Well, we wrote a program and it pretty much worked. But, what if we wanted to produce a second bar chart for a different year? Or a chart for a specific country rather than the world? Or plot the population for a specific age group for the past decade?

In the real world, programming is a bit cyclical. You write a bit of code and make sure it works. (Don’t forget to commit to version control). But you haven’t actually finished the job. So, you make some additions, changes, fixes, or whatever. Make sure it works, commit, etc. Then start the whole process over again for the next bit — whatever that might be.

There are also a few principles that all good code implements, or so I have read. One is the separation of concerns. Another is that code should be DRY. Separation of concerns basically means that each piece of code should do one thing and do it well. And, it shouldn’t care how other bits of code are doing their thing. And obviously DRY has nothing to do with moisture. It stands for Don’t Repeat Yourself.

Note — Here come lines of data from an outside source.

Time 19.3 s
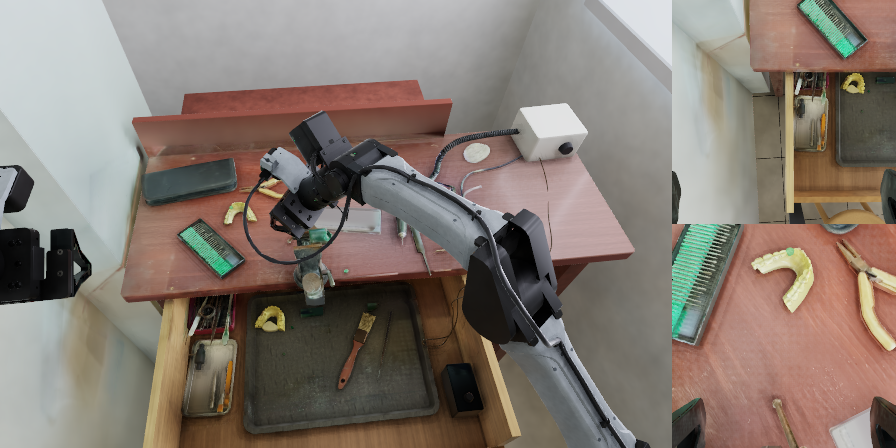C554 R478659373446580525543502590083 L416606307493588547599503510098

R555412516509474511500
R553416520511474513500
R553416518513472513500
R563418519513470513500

Returning to our questions above, what if did want to plot the data for another year. For now we will ignore how we might get that data and just assume it is available on demand. Well we could just copy the code used to make the first plot down below, and modify it to use a different year’s data. And, if we wanted to plot more years, we could just keep repeating the copy and change process. But, that hardly seems efficient. And, I always figured programming was about making things somehow easier.

Not only that, what if we needed to change the package we are using to plot the charts. We’d have to change every single copy of the code we made. That’s why DRY is so important. So, what we want to do is package the bar chart code in some way and then use it for the data from different years without copying it over and over. Well that’s what functions are for. We’ve already seen functions. E.G. print(), sum(), keys(), etc. So, we could turn our bar chart code into a function. And call it repeatedly just giving it a different year’s data each time.

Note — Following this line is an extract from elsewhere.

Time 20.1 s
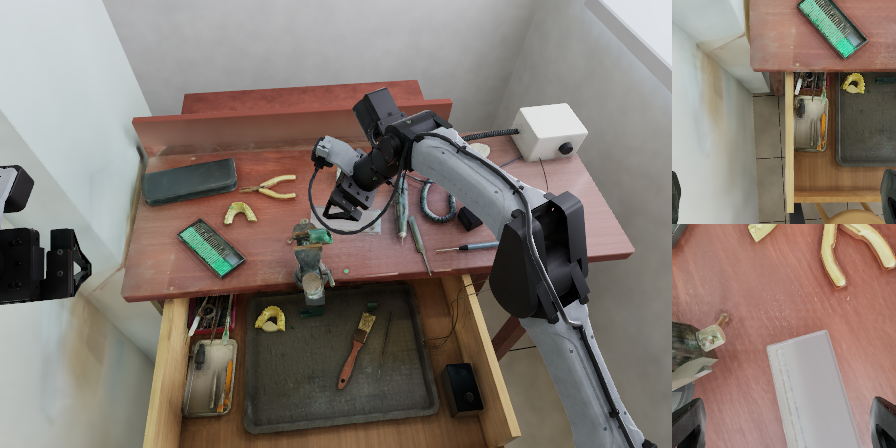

And to make things better, functions provide a useful way to accomplish the separation of interests. Each function should only do one thing and do it well. So, we don’t want to define/write a function that can plot anything in anyway. We want to define a function that generates one kind of chart and one kind only. With a goodly amount of choices, but not too many. If we do this correctly, no one need be concerned how it works, only that it does and how to make it do so (i.e. the required and optional parameters). Then if we for example are asked to change the package producing the chart, we can do so, without anyone who uses our function knowing or caring that we did so. Bonus!

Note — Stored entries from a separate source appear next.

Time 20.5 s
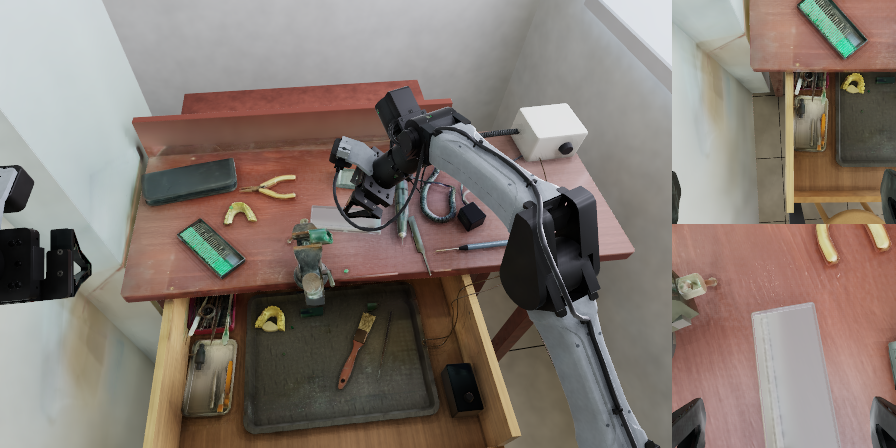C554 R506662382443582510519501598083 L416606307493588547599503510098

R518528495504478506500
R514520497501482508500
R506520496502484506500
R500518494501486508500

Let’s give that a try and create a function definition. Note, since we are using version control, I am not going to create a new file. I will just change the one I have. There are some choices to be made before we start.

For the function to work properly it has to be given the information necessary to plot a specific year’s data. Functions use the parameters included in the brackets following the function name for this purpose. There are a couple of ways to specify parameters in the function definition. Positional parameters are identified by there position within the brackets. Or we can use keyword passing, where we specify an appropriate name for each value we are passing to the function. Python is happy with either of these possibilities, and you can even use both in a single function definition. And, too make things even more entertaining, we can tell a function to accept an indefinite number of parameters, either positional or keyword. All these variations have their use cases.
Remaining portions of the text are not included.